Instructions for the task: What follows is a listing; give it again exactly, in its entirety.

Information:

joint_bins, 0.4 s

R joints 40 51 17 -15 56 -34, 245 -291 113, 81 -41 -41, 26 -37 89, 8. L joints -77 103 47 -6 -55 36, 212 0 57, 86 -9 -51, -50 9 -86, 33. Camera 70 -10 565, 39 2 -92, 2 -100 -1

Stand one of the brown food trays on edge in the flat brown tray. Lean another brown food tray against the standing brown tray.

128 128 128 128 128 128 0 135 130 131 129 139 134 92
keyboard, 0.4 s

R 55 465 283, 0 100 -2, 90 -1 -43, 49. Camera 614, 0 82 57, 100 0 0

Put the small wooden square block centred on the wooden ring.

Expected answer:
joint_bins, 0.4 s

R joints 40 51 17 -15 56 -34, 245 -291 113, 81 -41 -41, 26 -37 89, 8. L joints -77 103 47 -6 -55 36, 212 0 57, 86 -9 -51, -50 9 -86, 33. Camera 70 -10 565, 39 2 -92, 2 -100 -1

Stand one of the brown food trays on edge in the flat brown tray. Lean another brown food tray against the standing brown tray.

128 128 128 128 128 128 0 135 130 131 129 139 134 92
keyboard, 0.4 s

R 55 465 283, 0 100 -2, 90 -1 -43, 49. Camera 614, 0 82 57, 100 0 0

Put the small wooden square block centred on the wooden ring.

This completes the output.